In my last pastoral letter, I pointed out the fallacy of benchmarking our self-worth and identity against our achievements.  The truth is, one day, we will all grow old, with the imminent possibility of losing our job or our mobility.  Therefore, relying on “my achievements” to answer the question “Who am I?” will certainly throw us into a deep abyss.

Another possible response to the question “Who am I?” is “My reputation”.  In the eyes of others, who am I?  Am I someone who is able or incapable?  Am I a person who is friendly or unapproachable?  Am I one who is praised as a role model of a good husband (or a good wife), or am I considered as one who does not care for my family?  If our focus is on getting in people’s good books, then we are elated when we hear words of affirmation and praise.  Conversely, when others criticise or challenge us, or talk behind our backs, it would certainly make us feel distressed.  A renowned speaker once said that it takes one criticism in the sea of praises from his audience to leave him feeling devastated.  The reality is, given our sinful and imperfect nature (Ecclesiastes 7:20; Romans 3:10-12), we are bound to offend others; and we cannot make everybody love and accept us unconditionally.  
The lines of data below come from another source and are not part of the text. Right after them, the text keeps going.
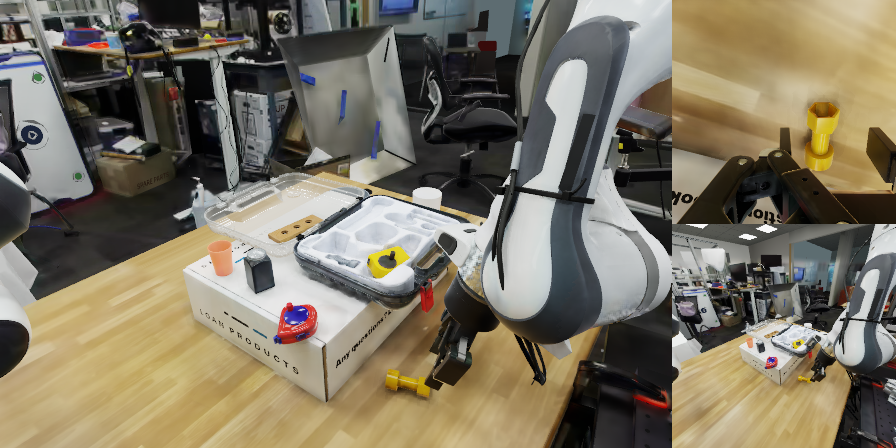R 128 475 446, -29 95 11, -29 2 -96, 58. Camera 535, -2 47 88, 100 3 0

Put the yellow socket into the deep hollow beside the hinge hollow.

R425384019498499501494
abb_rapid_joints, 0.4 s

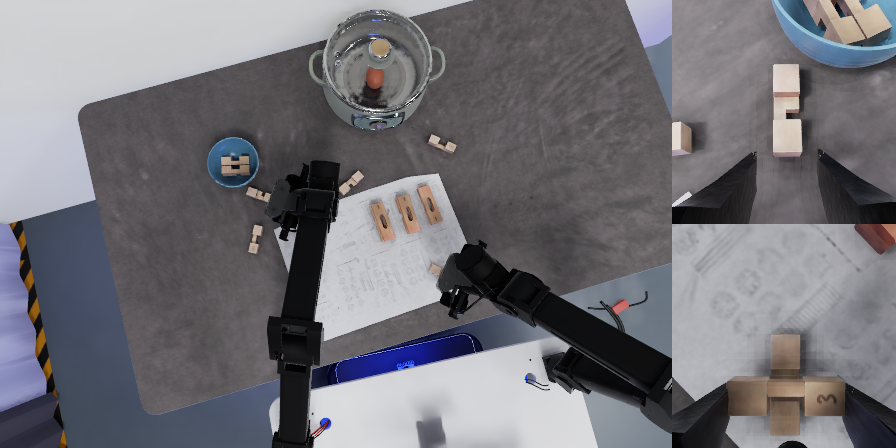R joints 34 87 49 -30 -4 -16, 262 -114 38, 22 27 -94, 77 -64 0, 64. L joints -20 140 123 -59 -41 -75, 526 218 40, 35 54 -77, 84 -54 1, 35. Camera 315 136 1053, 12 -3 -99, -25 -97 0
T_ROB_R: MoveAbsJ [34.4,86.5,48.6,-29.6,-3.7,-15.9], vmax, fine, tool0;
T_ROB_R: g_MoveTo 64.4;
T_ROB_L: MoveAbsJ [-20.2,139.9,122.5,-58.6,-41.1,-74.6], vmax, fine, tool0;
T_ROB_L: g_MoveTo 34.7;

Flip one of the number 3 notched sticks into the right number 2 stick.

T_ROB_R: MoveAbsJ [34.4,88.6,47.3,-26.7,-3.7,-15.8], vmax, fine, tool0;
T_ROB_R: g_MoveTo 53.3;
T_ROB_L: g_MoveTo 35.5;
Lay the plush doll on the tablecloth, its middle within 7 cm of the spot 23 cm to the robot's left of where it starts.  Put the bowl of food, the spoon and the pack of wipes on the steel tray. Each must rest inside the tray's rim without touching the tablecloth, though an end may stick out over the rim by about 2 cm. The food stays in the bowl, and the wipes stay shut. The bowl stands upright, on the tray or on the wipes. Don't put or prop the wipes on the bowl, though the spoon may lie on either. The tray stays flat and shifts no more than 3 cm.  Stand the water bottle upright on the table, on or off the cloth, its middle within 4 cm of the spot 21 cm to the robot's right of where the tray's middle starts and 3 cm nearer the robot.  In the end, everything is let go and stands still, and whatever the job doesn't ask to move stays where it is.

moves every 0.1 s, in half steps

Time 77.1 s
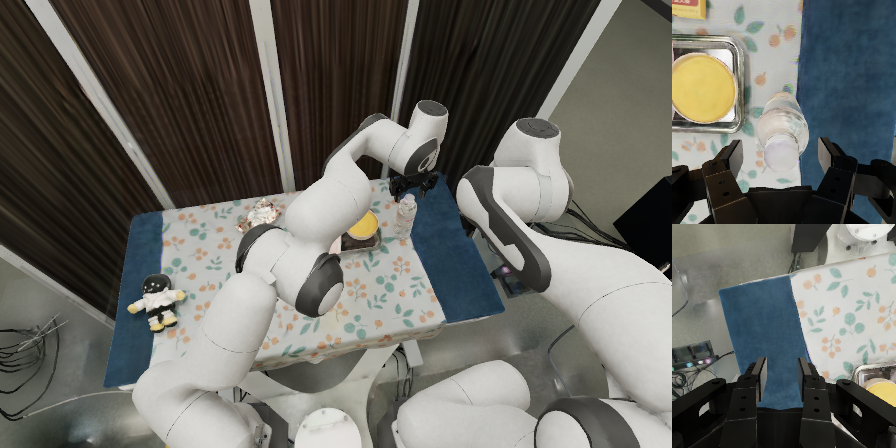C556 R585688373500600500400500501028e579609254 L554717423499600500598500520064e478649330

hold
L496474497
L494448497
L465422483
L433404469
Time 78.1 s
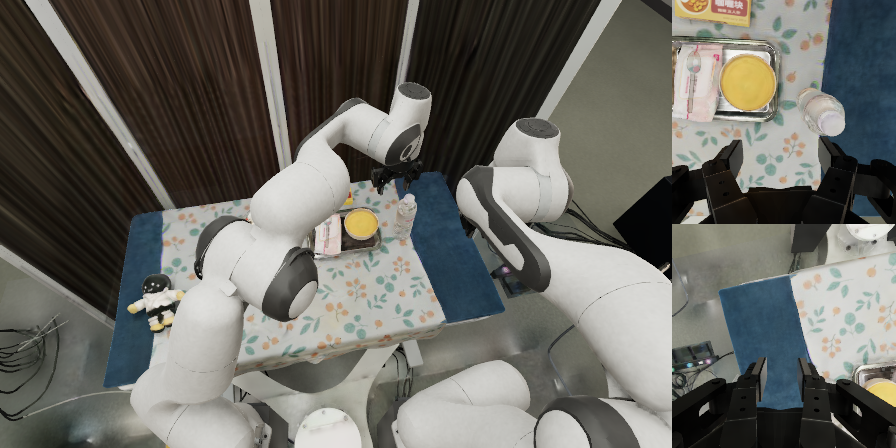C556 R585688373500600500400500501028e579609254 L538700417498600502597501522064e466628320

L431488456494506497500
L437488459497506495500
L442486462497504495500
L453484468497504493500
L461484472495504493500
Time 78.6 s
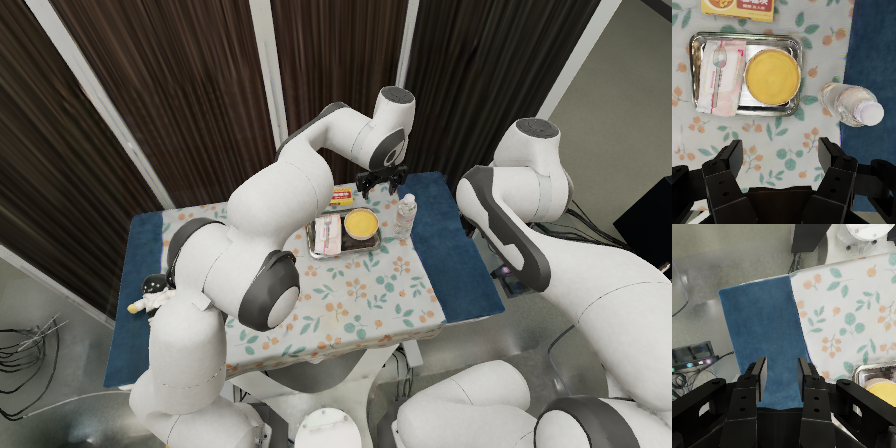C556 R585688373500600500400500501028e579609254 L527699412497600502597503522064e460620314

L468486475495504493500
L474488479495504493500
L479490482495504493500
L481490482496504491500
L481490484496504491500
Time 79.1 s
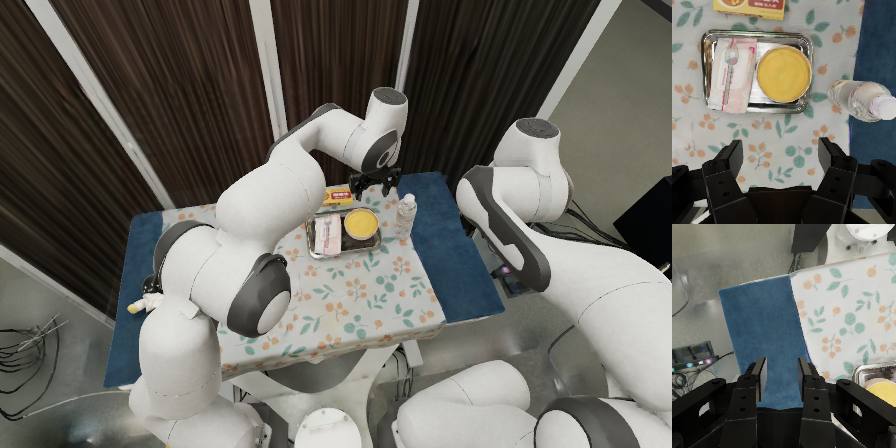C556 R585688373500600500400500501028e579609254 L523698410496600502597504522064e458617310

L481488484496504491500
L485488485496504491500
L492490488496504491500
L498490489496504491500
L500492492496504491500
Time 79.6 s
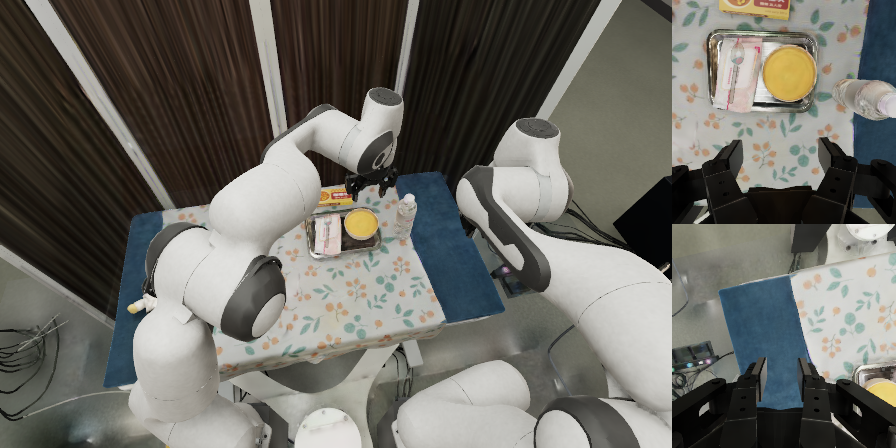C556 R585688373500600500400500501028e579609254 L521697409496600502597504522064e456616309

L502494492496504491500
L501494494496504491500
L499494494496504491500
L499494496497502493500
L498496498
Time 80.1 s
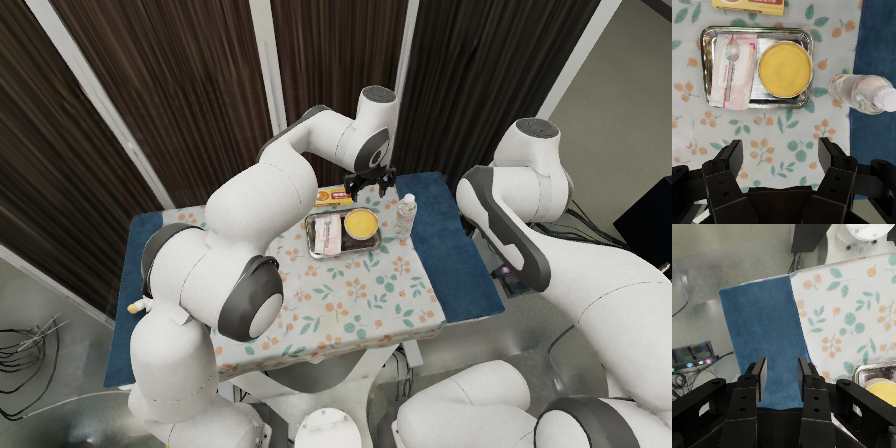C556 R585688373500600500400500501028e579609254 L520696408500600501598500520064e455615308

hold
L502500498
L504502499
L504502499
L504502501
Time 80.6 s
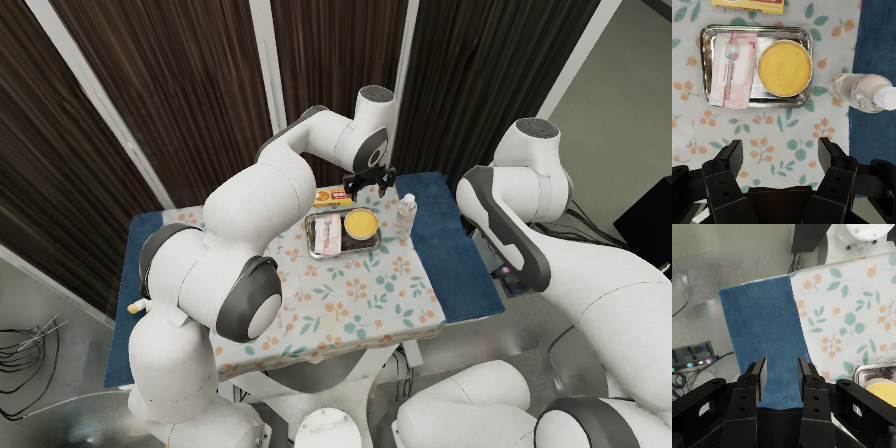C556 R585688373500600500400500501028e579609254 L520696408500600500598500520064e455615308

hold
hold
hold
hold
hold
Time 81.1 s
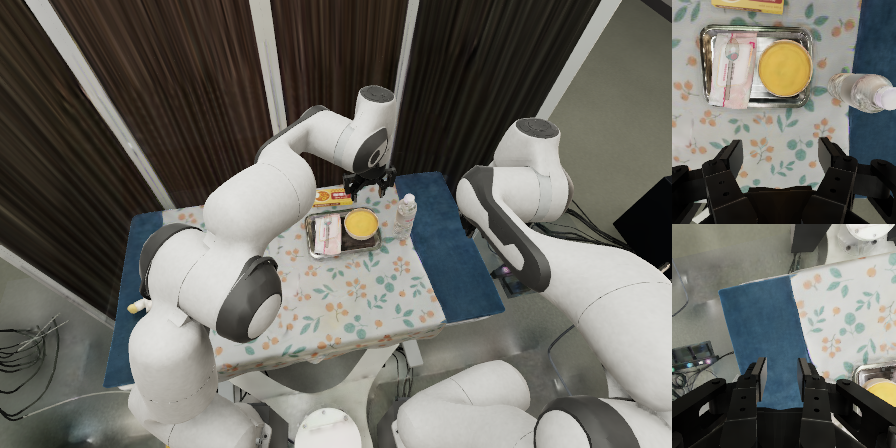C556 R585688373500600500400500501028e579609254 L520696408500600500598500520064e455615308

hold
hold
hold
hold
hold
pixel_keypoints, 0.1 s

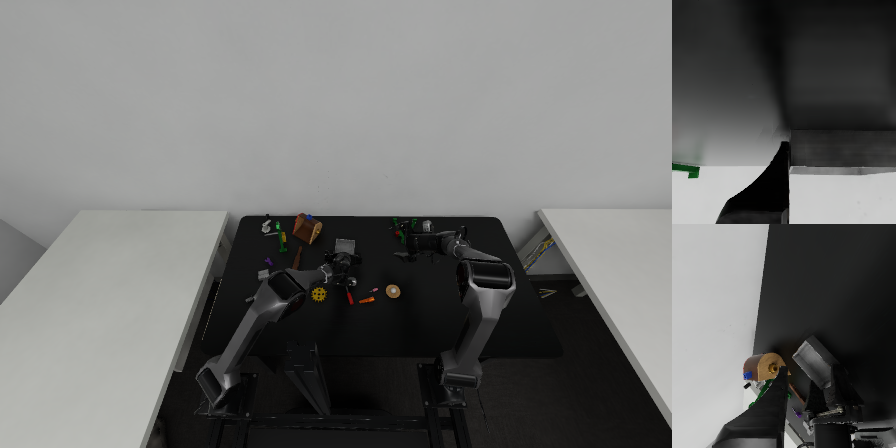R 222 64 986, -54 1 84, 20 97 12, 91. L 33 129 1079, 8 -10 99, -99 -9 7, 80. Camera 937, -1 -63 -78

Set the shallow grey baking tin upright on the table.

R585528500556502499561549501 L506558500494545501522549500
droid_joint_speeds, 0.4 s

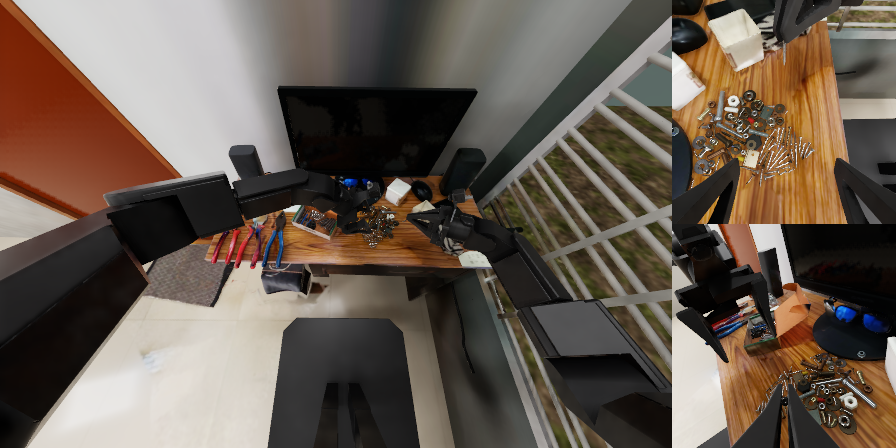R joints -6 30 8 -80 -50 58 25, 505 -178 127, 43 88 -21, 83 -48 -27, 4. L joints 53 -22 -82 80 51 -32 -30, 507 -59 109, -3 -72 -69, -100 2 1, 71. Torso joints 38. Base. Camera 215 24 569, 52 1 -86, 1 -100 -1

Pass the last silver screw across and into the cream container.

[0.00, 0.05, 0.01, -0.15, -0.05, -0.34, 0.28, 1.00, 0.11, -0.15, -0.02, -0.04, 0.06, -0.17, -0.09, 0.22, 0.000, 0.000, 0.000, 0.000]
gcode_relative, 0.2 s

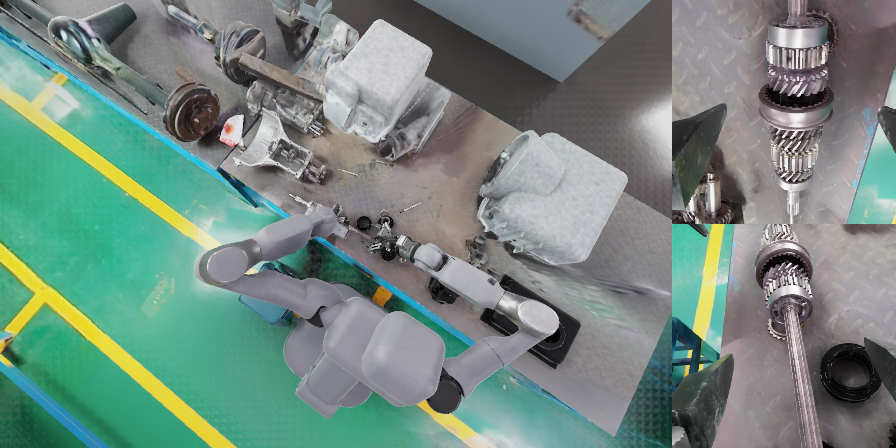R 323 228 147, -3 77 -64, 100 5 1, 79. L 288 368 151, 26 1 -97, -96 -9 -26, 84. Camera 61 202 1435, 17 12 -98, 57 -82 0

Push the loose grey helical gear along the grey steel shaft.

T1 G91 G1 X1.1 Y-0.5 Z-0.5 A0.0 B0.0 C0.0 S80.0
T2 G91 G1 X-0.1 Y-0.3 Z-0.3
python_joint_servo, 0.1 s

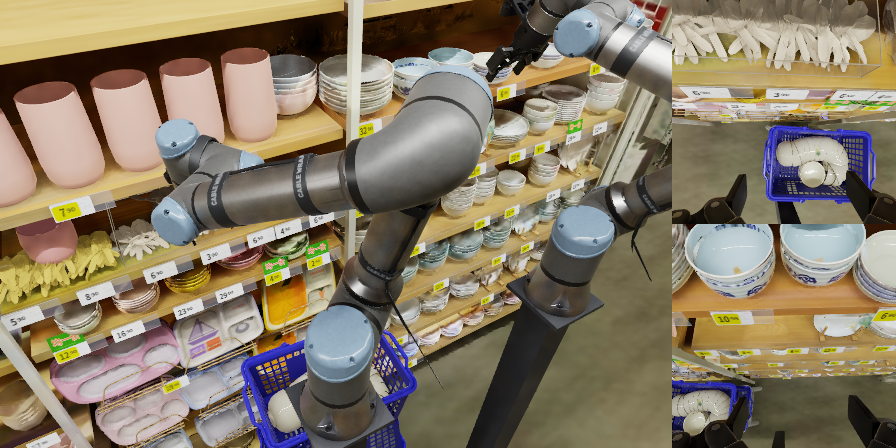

The third common response is “My possessions”.  What are my tangible or intangible possessions?  Many would place importance on wealth and the number of houses, cars, children etc. Others may view social status, family background, academic qualification, outward appearance etc. as crucial.  When we build our identity on “possessions”, we might feel a certain sense of satisfaction; but in the end, one or more of our possessions will be lost because of changes in circumstances or death, as described in the Book of Ecclesiastes (Ecclesiastes 3:1-8).  

Would you feel contentment and have inner peace when your identity and value are based on others’ acceptance of you or your possessions?  Brothers and sisters, who are you really?


 另一種作為回答「我是誰」這問題的答案,便是「我的名聲」。在別人眼裡,我到底是怎樣的人?我在別人眼中是能幹,抑或無能?我是容易結交朋友,抑或是生人勿近?我是別人口裡所稱讚的好好先生(或賢妻良母),或是一個不顧家的人?著重別人對自己看法的人,如果得到別人的肯定、喜愛及讚許時,我們很自然會感到高興。但當別人批評、質疑自己,或在背後說三道四時,這必定會令我們苦惱萬分。一位演講家曾說過,他即使得到成千上萬的聽眾的讚許後,但只要有一句批評的聲音,這已足以令他崩潰。事實上,作為有罪性、不完美的人(傳7:20; 羅3:10-12),我們必定會得失他人,也不能令所有人,都無條件地愛護及接納自己的。